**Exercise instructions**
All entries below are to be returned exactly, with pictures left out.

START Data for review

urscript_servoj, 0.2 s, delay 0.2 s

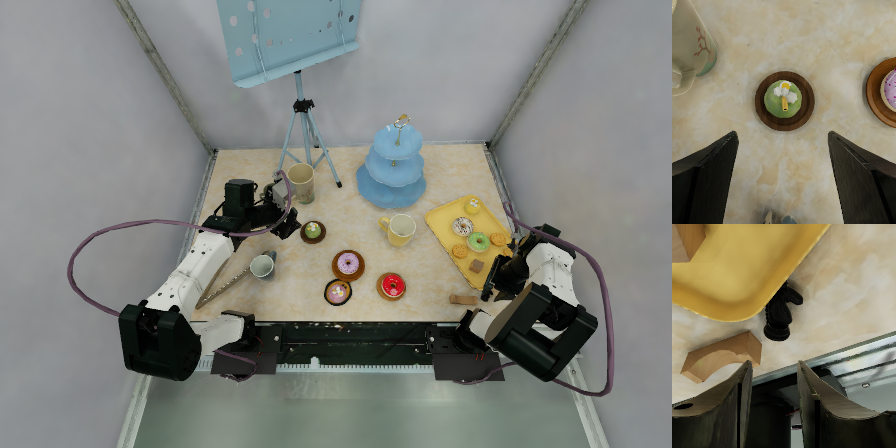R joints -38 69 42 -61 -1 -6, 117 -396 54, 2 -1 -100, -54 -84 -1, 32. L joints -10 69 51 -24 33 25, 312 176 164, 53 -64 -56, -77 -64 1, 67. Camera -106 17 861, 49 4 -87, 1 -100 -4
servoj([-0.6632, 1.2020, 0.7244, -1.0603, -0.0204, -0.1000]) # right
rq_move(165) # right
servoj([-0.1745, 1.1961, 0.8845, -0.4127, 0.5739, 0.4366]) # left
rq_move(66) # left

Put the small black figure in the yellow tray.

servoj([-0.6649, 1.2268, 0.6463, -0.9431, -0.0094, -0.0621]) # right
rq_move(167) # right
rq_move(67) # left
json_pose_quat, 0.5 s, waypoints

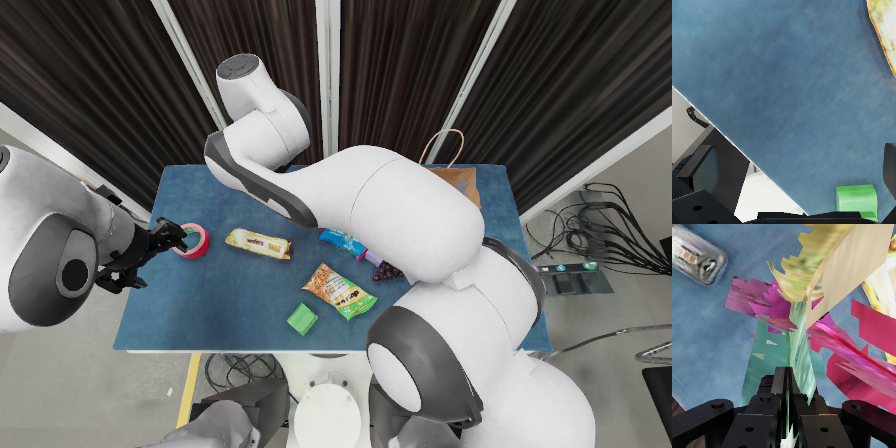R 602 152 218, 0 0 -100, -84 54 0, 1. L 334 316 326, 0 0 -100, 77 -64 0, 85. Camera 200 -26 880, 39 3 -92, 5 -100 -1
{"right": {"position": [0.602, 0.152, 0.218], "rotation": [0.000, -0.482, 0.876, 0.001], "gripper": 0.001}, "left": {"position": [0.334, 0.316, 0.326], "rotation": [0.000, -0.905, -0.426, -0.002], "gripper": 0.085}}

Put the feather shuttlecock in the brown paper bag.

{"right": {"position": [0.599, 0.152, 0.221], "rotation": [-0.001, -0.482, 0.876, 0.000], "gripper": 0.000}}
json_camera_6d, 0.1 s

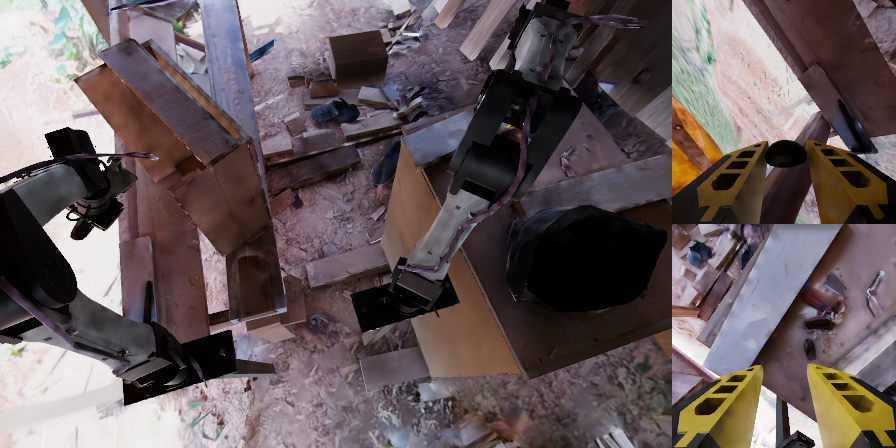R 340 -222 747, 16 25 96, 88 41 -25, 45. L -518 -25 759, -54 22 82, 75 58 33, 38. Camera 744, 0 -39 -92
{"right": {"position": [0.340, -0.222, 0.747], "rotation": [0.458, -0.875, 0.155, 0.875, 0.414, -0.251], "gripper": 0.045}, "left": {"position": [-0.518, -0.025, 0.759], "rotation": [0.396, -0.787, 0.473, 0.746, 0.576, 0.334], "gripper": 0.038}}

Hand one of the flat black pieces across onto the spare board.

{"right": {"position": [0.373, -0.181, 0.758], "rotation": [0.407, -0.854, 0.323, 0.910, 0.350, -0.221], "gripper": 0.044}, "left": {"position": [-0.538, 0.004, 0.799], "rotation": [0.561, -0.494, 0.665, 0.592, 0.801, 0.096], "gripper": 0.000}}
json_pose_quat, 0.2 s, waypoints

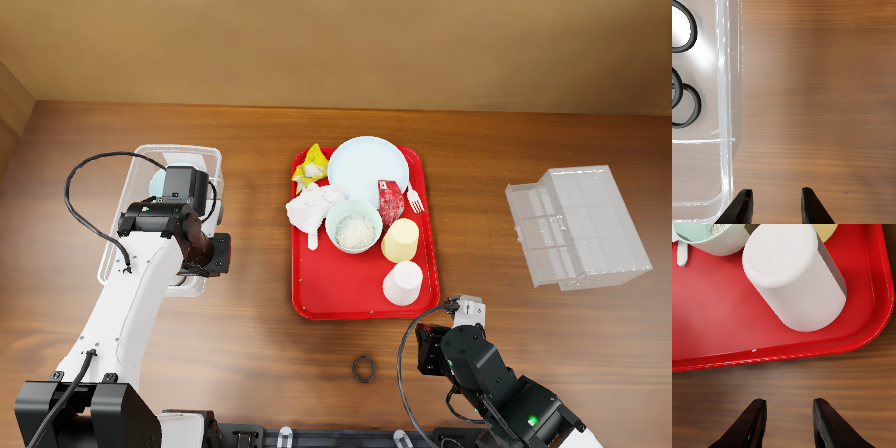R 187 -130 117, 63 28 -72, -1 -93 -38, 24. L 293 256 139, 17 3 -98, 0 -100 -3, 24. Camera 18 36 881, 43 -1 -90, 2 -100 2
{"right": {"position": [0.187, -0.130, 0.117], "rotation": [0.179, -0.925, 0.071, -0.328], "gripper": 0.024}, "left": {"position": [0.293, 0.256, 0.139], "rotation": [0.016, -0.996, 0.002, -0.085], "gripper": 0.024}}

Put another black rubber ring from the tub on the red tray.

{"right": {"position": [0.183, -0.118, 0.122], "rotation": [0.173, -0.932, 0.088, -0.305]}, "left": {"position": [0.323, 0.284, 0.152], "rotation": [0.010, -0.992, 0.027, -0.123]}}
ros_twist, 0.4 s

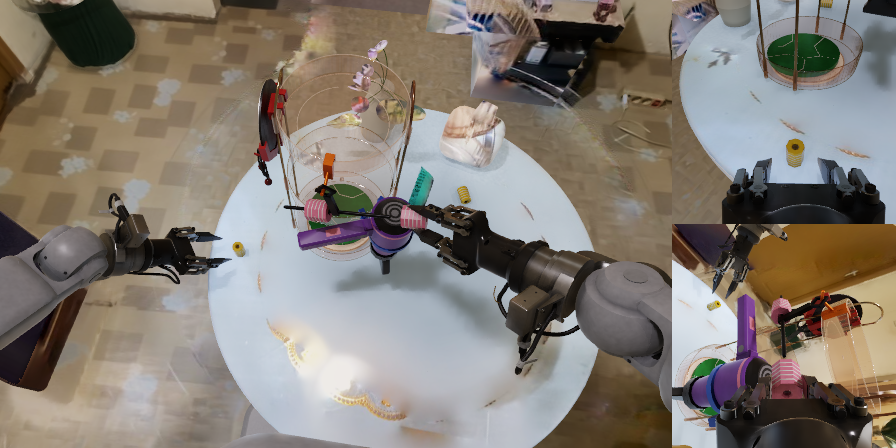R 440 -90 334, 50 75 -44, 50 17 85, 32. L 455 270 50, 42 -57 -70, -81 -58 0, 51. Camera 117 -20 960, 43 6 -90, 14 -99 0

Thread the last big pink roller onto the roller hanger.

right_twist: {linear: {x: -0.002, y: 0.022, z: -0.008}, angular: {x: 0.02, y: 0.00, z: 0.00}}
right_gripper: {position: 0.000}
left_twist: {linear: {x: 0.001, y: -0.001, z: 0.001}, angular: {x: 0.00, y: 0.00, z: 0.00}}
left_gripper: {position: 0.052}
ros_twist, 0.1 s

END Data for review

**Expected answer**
urscript_servoj, 0.2 s, delay 0.2 s

R joints -38 69 42 -61 -1 -6, 117 -396 54, 2 -1 -100, -54 -84 -1, 32. L joints -10 69 51 -24 33 25, 312 176 164, 53 -64 -56, -77 -64 1, 67. Camera -106 17 861, 49 4 -87, 1 -100 -4
servoj([-0.6632, 1.2020, 0.7244, -1.0603, -0.0204, -0.1000]) # right
rq_move(165) # right
servoj([-0.1745, 1.1961, 0.8845, -0.4127, 0.5739, 0.4366]) # left
rq_move(66) # left

Put the small black figure in the yellow tray.

servoj([-0.6649, 1.2268, 0.6463, -0.9431, -0.0094, -0.0621]) # right
rq_move(167) # right
rq_move(67) # left
json_pose_quat, 0.5 s, waypoints

R 602 152 218, 0 0 -100, -84 54 0, 1. L 334 316 326, 0 0 -100, 77 -64 0, 85. Camera 200 -26 880, 39 3 -92, 5 -100 -1
{"right": {"position": [0.602, 0.152, 0.218], "rotation": [0.000, -0.482, 0.876, 0.001], "gripper": 0.001}, "left": {"position": [0.334, 0.316, 0.326], "rotation": [0.000, -0.905, -0.426, -0.002], "gripper": 0.085}}

Put the feather shuttlecock in the brown paper bag.

{"right": {"position": [0.599, 0.152, 0.221], "rotation": [-0.001, -0.482, 0.876, 0.000], "gripper": 0.000}}
json_camera_6d, 0.1 s

R 340 -222 747, 16 25 96, 88 41 -25, 45. L -518 -25 759, -54 22 82, 75 58 33, 38. Camera 744, 0 -39 -92
{"right": {"position": [0.340, -0.222, 0.747], "rotation": [0.458, -0.875, 0.155, 0.875, 0.414, -0.251], "gripper": 0.045}, "left": {"position": [-0.518, -0.025, 0.759], "rotation": [0.396, -0.787, 0.473, 0.746, 0.576, 0.334], "gripper": 0.038}}

Hand one of the flat black pieces across onto the spare board.

{"right": {"position": [0.373, -0.181, 0.758], "rotation": [0.407, -0.854, 0.323, 0.910, 0.350, -0.221], "gripper": 0.044}, "left": {"position": [-0.538, 0.004, 0.799], "rotation": [0.561, -0.494, 0.665, 0.592, 0.801, 0.096], "gripper": 0.000}}
json_pose_quat, 0.2 s, waypoints

R 187 -130 117, 63 28 -72, -1 -93 -38, 24. L 293 256 139, 17 3 -98, 0 -100 -3, 24. Camera 18 36 881, 43 -1 -90, 2 -100 2
{"right": {"position": [0.187, -0.130, 0.117], "rotation": [0.179, -0.925, 0.071, -0.328], "gripper": 0.024}, "left": {"position": [0.293, 0.256, 0.139], "rotation": [0.016, -0.996, 0.002, -0.085], "gripper": 0.024}}

Put another black rubber ring from the tub on the red tray.

{"right": {"position": [0.183, -0.118, 0.122], "rotation": [0.173, -0.932, 0.088, -0.305]}, "left": {"position": [0.323, 0.284, 0.152], "rotation": [0.010, -0.992, 0.027, -0.123]}}
ros_twist, 0.4 s

R 440 -90 334, 50 75 -44, 50 17 85, 32. L 455 270 50, 42 -57 -70, -81 -58 0, 51. Camera 117 -20 960, 43 6 -90, 14 -99 0

Thread the last big pink roller onto the roller hanger.

right_twist: {linear: {x: -0.002, y: 0.022, z: -0.008}, angular: {x: 0.02, y: 0.00, z: 0.00}}
right_gripper: {position: 0.000}
left_twist: {linear: {x: 0.001, y: -0.001, z: 0.001}, angular: {x: 0.00, y: 0.00, z: 0.00}}
left_gripper: {position: 0.052}
ros_twist, 0.1 s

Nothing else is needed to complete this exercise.